Being savvy and monitoring your own fund has its own pros and cons. However, many people rely on experts for their fund management but having a proper understanding of the market can really help you to gain maximum returns.
Well, if we talk about ULIP Plan then it is the most cost effective way of entering the equity market. Not only this, ULIPs also offer a dual benefit of insurance cum investment where an individual can invest in highest rated debt instruments. So, with features like transparency and flexibility ULIP Plans are one of the best long term investment instruments that offer numerous fund options to meet the requirement of the insurance seekers.
The customers can choose from the array of options provided by ULIP where they can invest their premium in well-established investment fund of insurance companies. One can make most of ULIP Plan for higher returns just by following few simple steps.
1. Optimizing Asset Allocation- Asset allocation is defined as the primary determinant of return and risk in a portfolio. The asset allocation helps the investors to create a diversified portfolio by investing across different asset classes. One of the benefits of optimizing the asset allocation and investing in different asset classes is that the loss of particular asset class gets compensated by the profits made on another asset classes. Thus, it minimizes the overall risk of investments.
Moreover, an individual can fruitfully manage their asset allocation portfolio by selecting the options of free switches between funds. With the help of free switches the insured can change their investments between different asset classes like debt, cash and equity depending on the financial goals and risk appetite of an individual.
2. Selecting Between Debt and Equity Funds- According to one’s risk appetite and according to the performance of the asset class one must select between debt and equity funds. Each asset has different characteristics of returns and risk for example: equity schemes offer higher returns but also have higher risk appetite on contrary to this debt funds offers lower risk and lowest return over a long term period. However, the investment made on debt strengthens the portfolio and assures returns by reducing the risk. By analyzing the risk appetite of an individual and life stage requirement one must choose between the equity and debt ratio.
3. Life Stage Requirements- Depending upon the different stages of life the risk appetite of an individual’s varies and with the help of return aspiration the insured needs to balance the profit and loss made on investment. As an individual hits his/her retirement age the financial obligations of an individual increases and so they tend to get more risk averse. In the old age it is wiser to intuitively switch to debt and less risky cash funds as compared to more risky equity funds.
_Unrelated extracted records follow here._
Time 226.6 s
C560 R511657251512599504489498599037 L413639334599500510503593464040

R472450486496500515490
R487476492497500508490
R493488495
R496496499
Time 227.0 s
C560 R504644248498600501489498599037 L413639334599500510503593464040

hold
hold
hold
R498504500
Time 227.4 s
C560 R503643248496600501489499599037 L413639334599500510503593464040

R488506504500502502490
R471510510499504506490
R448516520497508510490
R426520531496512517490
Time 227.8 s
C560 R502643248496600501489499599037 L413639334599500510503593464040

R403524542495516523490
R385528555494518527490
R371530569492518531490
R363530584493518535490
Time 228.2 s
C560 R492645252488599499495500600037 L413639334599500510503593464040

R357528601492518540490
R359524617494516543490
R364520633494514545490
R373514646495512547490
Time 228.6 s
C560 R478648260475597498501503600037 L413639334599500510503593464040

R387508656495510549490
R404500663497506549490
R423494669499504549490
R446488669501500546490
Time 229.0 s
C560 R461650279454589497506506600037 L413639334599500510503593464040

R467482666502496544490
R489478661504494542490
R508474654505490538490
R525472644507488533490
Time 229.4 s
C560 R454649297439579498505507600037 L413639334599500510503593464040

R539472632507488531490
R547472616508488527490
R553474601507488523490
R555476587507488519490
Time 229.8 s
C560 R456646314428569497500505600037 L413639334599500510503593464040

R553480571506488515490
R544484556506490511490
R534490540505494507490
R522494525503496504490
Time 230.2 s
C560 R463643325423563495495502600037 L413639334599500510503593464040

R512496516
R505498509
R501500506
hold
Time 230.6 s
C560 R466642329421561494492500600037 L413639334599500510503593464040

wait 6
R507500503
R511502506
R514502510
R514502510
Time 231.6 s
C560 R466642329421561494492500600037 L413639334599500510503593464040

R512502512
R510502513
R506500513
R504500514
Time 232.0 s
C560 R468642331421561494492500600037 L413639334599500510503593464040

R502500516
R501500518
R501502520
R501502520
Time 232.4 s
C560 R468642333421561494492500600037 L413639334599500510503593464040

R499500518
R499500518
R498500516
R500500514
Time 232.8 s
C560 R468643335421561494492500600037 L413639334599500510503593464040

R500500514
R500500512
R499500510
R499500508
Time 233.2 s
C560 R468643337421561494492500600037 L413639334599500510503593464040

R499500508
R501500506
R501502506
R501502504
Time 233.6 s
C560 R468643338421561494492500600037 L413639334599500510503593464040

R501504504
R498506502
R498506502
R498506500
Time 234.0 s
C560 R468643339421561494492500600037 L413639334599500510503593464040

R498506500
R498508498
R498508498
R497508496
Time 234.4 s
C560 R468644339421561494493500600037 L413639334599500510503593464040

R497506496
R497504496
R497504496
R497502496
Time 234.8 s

4. Look for Options of Semi- Controlled Switching- A lot of policyholder don’t know how to manage the asset allocation of their portfolio or actively monitor the fun movements. So for the better understanding of the insured ULIP Plan offers semi-controlled fund management opportunity. According to the set of instructions provided by the insurer the options to switch funds automatically are set. Semi controlled switching option can also be used to initiate programmed switches every month. On a particular date as set by the insurer the insured can switch monthly a fixed amount from one fund to another fund. The insured owner can choose the fund option from which the amount is to be switched and the fund to which it will be credited.
While investing in ULIP Plan few charges are deducted at the time of entry. These charges include fund management charge, policy administration charge, mortality charge, surrender charge, etc. Some of these charges are paid back to the insured as loyalty addition. As the invested amount of the policy holder gets locked for a 5 year period, this results a higher return on investment in the long run.
As a protection plan, on the demise of the insured person during the tenure of the policy, higher of the fund value and the sum assured is paid out as a death benefit to the beneficiary of the policy. Secondly, the fund value is paid out to the policyholder during the maturity of the policy.
Conclusion
In simple words, ULIP can be described as an expert fund management that offers different investment strategies to multiply the fund options of an individual. With its versatile features and uniqueness of providing the triple benefit of high return, life cover and Tax Saving Investment with minimum risk of losses ULIP Plan is certainly one of the best investment tools to achieve the long-term financial goal.
DivHut, I haven’t read about or considered these types of plans for a long time. It is a good refresher. I tend to try and self insure (within reason) as much as possible and also like to manage my own investments. Given these factors, ULIP Plans probably are not for me. For the right person/situation, they are a good option to consider. Tom
Tom @ Dividends Diversify recently posted…The Lights Are on But No One is Home
Hi DD,
Quite honestly I had no idea what a ULIP plan was till about a week ago. Looks like an instrument that I won’t be utilizing but it may have benefits for others. Thank you for stopping by and commenting.